Agriculture open interest dropped 261,000 to 2,923,000 contracts in December m-o-m (99,000 contracts more than in November), being the determinant factor behind the decline in total open interest. Both long and short non-commercials dropped to 567,000 and 428,000 contracts respectively. Thus the net length of non-commercials as percentage of OIV fell from 6.0% to 5%. Soybean oil and corn experienced the worst performance within the agricultural complex in terms of investment activity.

Precious metals open interest declined by 18,000 to 406,000 contracts in December m-o-m, which compared favorably with the 36,000 contracts decline in November.
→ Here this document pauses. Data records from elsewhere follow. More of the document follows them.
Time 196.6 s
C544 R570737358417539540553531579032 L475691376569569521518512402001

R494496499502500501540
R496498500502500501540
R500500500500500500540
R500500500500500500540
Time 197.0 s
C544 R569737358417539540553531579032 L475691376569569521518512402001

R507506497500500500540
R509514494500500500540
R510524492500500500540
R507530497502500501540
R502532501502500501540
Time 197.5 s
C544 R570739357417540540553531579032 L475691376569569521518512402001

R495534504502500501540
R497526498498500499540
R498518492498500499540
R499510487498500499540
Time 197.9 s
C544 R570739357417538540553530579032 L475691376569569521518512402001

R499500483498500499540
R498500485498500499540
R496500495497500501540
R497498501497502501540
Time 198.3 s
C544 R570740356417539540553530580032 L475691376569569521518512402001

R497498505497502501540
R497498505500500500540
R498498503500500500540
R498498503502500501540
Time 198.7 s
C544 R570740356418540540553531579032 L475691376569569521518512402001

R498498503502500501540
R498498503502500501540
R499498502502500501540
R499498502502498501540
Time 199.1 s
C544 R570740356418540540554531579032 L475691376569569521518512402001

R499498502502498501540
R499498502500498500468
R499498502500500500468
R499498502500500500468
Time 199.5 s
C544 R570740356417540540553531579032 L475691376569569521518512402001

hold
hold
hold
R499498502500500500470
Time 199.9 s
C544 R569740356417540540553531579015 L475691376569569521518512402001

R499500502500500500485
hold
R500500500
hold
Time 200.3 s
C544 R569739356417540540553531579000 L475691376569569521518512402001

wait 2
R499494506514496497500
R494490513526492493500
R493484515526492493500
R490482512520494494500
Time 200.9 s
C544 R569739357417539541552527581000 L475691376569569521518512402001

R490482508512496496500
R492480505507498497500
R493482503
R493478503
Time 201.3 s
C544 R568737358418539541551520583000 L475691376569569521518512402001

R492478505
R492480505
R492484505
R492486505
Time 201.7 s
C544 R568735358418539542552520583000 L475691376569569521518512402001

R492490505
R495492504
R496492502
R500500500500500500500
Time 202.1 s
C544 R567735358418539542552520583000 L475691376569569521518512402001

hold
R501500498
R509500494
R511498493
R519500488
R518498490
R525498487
Non-commercial longs in this commodity group climbed by 11,000 contracts m-o-m in December, which combined with the 24,000 decline in short contracts led to an increase in net length as a percentage of open interest volume from 24.1% to 33.6%.

Natural gas (Nymex) open interest fell 43,000 contracts to 701,000 contracts in December m-o-m compared to a 98,000 contracts drop in November. Non-commercial longs declined 9,000 contracts in December while shorts fell 14,000 contracts. Thus, the net-length as percentage of the OIV continued at a high level of minus 22.1%.

The significant fall in copper prices in December led to a 5,000 decline in open interest to 72,000 contracts. An increase in non-commercial shorts outpaced the increase in longs resulting in non-commercial net positions turning negative and the percentage of the OIV declined to minus 25.5.

The recovery seen in the inflows into commodity-linked ETPs in November continued at a faster pace in December with the inflows reaching $4bn. It should be noted that despite declining oil prices, it was energy and especially crude oil that was the largest beneficiary with $2.8bn in December. This was the largest ever inflow reported to any commodity ETP subsector.

Our estimates of the investment inflow into commodities suggest that the recovery reported in November continued during December. Investment into the two major commodity investment indices (S&P GSCI and DJCI) increased above 6% on 30 December from 2 December. The sector most favored were gold followed by crude oil.

The most favored sector was precious metals and especially gold. Despite declining prices crude oil benefited as well from the investment interest which may be partly explained by the fact that the formulas embedded in the indices implies that fund managers buy more futures when crude prices drop, which in turn, reinforce the contango in crude by encouraging inventory accumulation. In this sense, the increase in investment into the S&P GSCI or Dow Jones-AIG indexes may have contributed to the massive increase in crude inventories and therefore to the collapse in prices.